The ecoregion has 322 native species of birds. There are nine near-endemic species, which are also found in the adjacent montane rain forests: the Nilgiri wood pigeon (Columba elphinstonii), Malabar grey hornbill (Ocyceros griseus), grey-headed bulbul (Brachypodius priocephalus), rufous babbler (Argya subrufa), white-bellied treepie (Dendrocitta leucogastra), black-and-rufous flycatcher (Ficedula nigrorufa), Nilgiri flycatcher (Eumyias albicaudata), yellow-throated bulbul (Pycnonotus xantholaemus), and Malabar parakeet (Psittacula columboides).

==Protected areas==
A 2017 assessment found that 6,645 km², or 28%, of the ecoregion was in protected areas. Another 50% is forested but outside protected areas. In 1997, the World Wildlife Fund identified fourteen protected areas in the ecoregion, with a combined area of approximately 4,960 km², that encompassed 21% of the ecoregion's area. The adjacent protected areas of Bandipur, Nagarhole, Mudumalai, and Wyanad are home to India's largest protected population of elephants, with over 2500 individuals.

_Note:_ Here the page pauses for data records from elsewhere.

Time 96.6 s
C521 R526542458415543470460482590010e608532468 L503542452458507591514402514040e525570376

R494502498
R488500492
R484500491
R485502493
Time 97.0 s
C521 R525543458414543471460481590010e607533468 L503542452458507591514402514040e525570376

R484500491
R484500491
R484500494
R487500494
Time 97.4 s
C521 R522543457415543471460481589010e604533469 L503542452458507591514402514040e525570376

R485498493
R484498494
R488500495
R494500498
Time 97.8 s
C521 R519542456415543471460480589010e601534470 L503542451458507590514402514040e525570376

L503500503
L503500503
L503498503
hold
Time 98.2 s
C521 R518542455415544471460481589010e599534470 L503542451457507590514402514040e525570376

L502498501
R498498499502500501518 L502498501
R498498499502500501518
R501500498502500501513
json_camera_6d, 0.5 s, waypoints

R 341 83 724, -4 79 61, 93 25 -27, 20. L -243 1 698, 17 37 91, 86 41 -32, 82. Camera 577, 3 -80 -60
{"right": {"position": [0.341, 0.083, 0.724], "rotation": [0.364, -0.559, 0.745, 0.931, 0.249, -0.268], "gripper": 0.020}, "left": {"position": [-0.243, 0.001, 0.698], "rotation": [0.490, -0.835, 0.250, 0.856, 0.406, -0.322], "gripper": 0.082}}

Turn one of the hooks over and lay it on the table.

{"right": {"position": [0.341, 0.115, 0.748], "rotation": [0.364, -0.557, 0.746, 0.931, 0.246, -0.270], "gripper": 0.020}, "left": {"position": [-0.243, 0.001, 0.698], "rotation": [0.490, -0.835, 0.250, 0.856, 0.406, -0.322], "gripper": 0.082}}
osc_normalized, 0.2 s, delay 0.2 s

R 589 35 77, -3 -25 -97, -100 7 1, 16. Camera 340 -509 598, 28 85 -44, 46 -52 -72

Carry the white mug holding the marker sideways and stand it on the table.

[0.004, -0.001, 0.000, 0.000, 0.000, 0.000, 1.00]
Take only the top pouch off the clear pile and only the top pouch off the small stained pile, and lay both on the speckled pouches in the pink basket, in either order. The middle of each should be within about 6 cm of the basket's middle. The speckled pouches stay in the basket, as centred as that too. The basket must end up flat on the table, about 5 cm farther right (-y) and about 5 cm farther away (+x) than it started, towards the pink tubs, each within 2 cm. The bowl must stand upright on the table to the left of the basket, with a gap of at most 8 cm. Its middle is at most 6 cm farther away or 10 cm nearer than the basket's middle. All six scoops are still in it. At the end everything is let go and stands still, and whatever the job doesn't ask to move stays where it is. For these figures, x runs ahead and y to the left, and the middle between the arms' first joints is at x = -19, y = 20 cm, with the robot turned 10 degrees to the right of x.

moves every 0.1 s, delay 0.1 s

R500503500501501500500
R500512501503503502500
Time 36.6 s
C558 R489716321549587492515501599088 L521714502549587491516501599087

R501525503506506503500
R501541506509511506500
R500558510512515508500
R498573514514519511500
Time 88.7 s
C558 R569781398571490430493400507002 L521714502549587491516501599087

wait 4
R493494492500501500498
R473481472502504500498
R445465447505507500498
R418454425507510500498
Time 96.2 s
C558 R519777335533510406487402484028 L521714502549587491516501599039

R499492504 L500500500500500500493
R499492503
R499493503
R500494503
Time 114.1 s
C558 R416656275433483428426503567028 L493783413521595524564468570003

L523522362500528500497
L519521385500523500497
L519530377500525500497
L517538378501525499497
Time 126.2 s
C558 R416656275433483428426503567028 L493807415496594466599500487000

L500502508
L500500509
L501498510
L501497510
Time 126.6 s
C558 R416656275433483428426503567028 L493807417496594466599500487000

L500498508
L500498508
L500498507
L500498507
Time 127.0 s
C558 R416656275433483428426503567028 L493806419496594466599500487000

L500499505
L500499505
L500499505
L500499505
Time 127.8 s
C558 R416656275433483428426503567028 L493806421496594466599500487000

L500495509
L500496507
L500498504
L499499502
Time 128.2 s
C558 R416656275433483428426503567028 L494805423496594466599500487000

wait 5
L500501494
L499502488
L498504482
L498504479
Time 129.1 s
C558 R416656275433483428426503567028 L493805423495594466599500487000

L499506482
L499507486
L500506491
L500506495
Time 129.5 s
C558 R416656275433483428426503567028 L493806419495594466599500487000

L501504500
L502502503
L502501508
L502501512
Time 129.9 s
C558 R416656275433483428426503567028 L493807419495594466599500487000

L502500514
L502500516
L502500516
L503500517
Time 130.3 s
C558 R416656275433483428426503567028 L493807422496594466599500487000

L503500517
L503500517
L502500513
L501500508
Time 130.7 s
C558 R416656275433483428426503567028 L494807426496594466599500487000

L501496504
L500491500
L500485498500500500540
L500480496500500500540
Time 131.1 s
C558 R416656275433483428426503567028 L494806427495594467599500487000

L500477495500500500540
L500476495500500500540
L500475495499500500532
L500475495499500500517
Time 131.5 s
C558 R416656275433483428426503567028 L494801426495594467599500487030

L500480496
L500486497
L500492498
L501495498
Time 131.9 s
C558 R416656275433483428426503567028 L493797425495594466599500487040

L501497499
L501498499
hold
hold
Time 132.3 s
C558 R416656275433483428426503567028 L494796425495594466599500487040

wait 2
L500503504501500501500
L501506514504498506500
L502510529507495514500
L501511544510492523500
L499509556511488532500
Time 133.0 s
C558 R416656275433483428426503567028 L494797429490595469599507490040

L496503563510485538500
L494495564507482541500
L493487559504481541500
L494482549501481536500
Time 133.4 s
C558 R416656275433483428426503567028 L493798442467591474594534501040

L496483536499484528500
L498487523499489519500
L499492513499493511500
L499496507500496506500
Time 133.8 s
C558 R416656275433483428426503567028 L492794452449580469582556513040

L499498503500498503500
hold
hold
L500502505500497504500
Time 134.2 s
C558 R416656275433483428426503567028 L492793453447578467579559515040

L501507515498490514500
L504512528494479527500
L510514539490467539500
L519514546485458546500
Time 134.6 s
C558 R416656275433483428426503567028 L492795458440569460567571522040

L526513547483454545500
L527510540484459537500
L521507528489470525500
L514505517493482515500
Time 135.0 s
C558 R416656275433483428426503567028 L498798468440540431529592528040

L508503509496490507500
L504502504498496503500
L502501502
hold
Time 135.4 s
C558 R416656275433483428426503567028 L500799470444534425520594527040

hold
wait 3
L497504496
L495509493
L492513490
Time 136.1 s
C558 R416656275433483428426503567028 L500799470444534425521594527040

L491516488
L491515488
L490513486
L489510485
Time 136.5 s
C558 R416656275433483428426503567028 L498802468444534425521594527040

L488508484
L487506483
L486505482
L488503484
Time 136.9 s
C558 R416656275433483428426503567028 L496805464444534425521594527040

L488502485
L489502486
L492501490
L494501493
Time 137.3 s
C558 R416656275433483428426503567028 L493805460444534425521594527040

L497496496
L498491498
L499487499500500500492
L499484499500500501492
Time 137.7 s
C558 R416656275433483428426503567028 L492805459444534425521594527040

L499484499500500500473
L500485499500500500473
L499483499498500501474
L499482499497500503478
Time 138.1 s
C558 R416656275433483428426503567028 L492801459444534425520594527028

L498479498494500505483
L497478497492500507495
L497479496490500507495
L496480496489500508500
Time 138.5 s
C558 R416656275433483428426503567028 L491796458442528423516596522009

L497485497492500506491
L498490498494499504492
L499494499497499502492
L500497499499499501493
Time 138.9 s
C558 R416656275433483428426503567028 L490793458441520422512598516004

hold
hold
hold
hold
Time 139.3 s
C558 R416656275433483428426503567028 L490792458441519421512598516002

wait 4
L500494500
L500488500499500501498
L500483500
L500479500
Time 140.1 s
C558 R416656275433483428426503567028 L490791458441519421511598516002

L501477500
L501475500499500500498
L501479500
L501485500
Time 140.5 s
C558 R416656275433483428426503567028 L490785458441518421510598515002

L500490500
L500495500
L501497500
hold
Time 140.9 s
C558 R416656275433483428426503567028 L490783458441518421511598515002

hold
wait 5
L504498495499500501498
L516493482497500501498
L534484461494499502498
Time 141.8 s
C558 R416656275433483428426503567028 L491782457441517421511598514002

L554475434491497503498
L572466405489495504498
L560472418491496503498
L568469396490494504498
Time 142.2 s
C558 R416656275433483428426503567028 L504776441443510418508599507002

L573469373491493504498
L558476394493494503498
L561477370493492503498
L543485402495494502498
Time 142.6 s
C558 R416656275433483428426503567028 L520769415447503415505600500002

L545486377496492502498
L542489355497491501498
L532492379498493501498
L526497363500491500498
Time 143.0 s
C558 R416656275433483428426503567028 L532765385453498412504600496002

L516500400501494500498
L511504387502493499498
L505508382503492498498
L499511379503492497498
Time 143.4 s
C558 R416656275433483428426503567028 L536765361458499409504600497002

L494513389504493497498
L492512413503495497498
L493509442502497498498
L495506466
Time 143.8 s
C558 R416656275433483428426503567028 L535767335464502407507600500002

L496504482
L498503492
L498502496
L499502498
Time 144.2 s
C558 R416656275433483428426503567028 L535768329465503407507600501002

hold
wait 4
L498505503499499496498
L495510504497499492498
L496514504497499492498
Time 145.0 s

- Bandipur National Park, Karnataka (1,110 km²)
- Bilgiriranga Swamy Temple Wildlife Sanctuary, Karnataka (370 km², partly in the South Deccan Plateau dry deciduous forests)
- Chinnar Wildlife Sanctuary, Kerala (50 km²)
- Eravikulam National Park, Kerala (90 km², partly in the South Western Ghats montane rain forests)
- Indira Gandhi National Park (Anamalai), Tamil Nadu (620 km² partly in the South Western Ghats montane rain forests)
- Kalakkad Mundanthurai Tiger Reserve, Tamil Nadu (895 km², partly in the South Western Ghats montane rain forests)
- Megamalai Wildlife Sanctuary, Tamil Nadu (310 km², partly in the South Western Ghats montane rain forests)
- Mudumalai National Park, Tamil Nadu 400 km²)
- Nagarhole National Park, Karnataka (620 km²)
- Neyyar Wildlife Sanctuary, Kerala (128 km²)
- Parambikulam Wildlife Sanctuary, Kerala (285 km²)
- Periyar National Park, Kerala (470 km², partly in the South Western Ghats montane rain forests)
- Peppara Wildlife Sanctuary, Kerala (40 km² partly in the South Western Ghats montane rain forests)
- Wayanad Wildlife Sanctuary, Kerala (430 km²)

In 2000 a portion of The Nilgiris was designated a biosphere reserve under UNESCO's Man and the Biosphere Programme. In 2012 a World Heritage Site was designated in the Western Ghats, covering seven groups of protected areas in the range. Four of those areas - Agasthyamalai, Periyar, Anamalai, and Nilgiri – extend through the ecoregion.